Check the Stored EXP in the pop-up | Image credit: NetEase (via YouTube/@Darens To Hero!)

How to “use” stored EXP after a Breakthrough

There is no button to manually spend stored EXP. The only way to use it is to keep earning new EXP after your cap increases. The system automatically adds 50% of each new reward from the stored pool until the pool is empty or you hit the next cap.

If you just completed a Breakthrough and want to spend your stored EXP efficiently:

Step 1: Confirm that your level is no longer capped. If you are still at a band or daily limit, stored EXP will not start converting yet.

Step 2: Prioritize high-EXP content while your stored pool is active. Main quests, large side chains, strongholds, and repeatable boss fights tend to give the largest base rewards, which means larger 50% slices.

Step 3: Keep an eye on the stored EXP pop-up after a few activities. If the number is barely moving and you are close to another cap, expect a lot of that stored EXP to roll over again.

Step 4: When the stored pool reaches zero, your rewards will drop back to their base values. At that point, there is no special reason to “save” content for bonus conversion; you are back to normal leveling.

Tip: If you care about squeezing more value out of stored EXP, it makes sense to burn it on repeatable or lower-priority activities and save unique, massive one-time rewards (like big story chapters) for when you are not at a hard cap. That way those quests grant their full base EXP instead of being partially compensated later.
Prioritize high-EXP content while your stored pool is active | Image credit: NetEase (via YouTube/@Darens To Hero!)

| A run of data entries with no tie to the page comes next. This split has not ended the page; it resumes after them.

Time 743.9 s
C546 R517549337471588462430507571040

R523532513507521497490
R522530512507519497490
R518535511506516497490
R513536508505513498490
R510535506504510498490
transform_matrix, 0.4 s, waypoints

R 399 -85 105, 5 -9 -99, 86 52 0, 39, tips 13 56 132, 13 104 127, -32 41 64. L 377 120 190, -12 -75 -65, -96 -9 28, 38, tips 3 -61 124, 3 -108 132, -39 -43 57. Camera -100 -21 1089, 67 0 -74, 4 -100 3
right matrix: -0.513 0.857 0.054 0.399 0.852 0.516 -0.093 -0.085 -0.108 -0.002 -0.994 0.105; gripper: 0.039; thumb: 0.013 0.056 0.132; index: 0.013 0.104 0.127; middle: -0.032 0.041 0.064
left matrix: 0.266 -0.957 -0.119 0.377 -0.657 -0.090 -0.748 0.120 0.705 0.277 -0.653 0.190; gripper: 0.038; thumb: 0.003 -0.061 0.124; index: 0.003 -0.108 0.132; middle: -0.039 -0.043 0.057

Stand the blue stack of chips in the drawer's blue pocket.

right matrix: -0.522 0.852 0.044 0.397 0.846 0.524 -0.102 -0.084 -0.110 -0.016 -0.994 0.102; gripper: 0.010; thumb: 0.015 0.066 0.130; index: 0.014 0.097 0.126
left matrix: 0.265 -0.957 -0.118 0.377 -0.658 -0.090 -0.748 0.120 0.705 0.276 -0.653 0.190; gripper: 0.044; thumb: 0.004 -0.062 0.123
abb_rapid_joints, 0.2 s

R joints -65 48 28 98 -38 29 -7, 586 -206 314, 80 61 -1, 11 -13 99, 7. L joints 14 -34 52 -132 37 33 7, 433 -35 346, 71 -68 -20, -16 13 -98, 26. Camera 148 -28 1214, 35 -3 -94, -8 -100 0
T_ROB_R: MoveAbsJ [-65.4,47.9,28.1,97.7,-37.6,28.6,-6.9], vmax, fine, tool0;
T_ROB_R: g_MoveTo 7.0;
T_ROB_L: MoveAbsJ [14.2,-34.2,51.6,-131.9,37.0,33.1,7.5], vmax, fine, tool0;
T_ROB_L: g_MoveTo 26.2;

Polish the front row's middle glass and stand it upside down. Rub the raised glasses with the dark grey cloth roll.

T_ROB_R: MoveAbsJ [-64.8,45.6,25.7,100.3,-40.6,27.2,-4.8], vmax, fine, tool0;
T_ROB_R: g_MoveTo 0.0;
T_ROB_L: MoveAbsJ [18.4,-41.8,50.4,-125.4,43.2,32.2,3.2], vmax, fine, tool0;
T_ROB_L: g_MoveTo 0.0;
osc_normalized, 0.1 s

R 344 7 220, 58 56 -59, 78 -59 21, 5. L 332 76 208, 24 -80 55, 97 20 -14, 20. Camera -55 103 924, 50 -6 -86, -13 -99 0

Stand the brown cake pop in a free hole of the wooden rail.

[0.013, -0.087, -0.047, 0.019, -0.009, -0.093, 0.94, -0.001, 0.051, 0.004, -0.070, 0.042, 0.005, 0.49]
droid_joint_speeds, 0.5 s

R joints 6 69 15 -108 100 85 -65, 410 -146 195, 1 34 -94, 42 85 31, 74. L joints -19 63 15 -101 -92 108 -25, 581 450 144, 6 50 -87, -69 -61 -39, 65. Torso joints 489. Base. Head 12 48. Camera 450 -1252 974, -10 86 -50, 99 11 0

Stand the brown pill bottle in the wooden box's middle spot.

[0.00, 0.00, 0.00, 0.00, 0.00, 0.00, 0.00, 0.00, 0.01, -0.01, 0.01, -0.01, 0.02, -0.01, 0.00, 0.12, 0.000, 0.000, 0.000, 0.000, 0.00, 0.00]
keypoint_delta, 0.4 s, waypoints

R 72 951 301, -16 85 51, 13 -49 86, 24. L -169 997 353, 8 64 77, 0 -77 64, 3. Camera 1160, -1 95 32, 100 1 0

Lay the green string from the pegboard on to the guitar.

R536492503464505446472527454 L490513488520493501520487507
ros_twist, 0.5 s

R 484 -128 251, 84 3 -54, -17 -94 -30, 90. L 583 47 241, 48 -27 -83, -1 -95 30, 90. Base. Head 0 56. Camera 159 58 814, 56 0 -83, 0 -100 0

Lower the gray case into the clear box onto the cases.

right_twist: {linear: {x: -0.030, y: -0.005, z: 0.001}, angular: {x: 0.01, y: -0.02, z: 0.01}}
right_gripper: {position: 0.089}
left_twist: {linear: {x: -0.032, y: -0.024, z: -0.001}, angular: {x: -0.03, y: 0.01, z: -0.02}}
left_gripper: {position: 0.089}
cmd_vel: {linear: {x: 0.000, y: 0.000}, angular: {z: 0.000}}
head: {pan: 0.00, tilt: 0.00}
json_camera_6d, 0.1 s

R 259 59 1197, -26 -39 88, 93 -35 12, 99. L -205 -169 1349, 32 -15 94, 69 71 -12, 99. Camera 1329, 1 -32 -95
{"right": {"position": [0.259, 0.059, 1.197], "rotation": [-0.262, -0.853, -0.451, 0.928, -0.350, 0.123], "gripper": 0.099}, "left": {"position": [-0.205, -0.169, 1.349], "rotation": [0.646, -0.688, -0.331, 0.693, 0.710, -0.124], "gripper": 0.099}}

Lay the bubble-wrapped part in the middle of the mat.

What to do when your level is capped

Hitting the level cap can feel like progress has stopped, but several systems still move forward and pair well with the stored EXP mechanic. While the number on your level bar is frozen, you can still:

  • Explore new regions, unlock waypoints, and clear puzzles and oddities.
  • Work through side quests and Sentient Being events for materials, gear, and currency.
  • Unlock and level weapons and Martial Arts you do not yet have.
  • Hunt down Mystic Skills and Inner Ways to expand your combat options.
  • Clear daily challenges and any content that spends limited resources or energy.

All of these activities continue to feed stored EXP in the background. When the next cap opens, and you pass the required Breakthrough, that hidden progress becomes a 50% XP boost that helps you chew through the new levels faster.

The design leans into the idea that leveling is not the only axis of growth. While you wait on the next unlock, you can still push your build forward and bank a modest advantage for later through the stored EXP pool.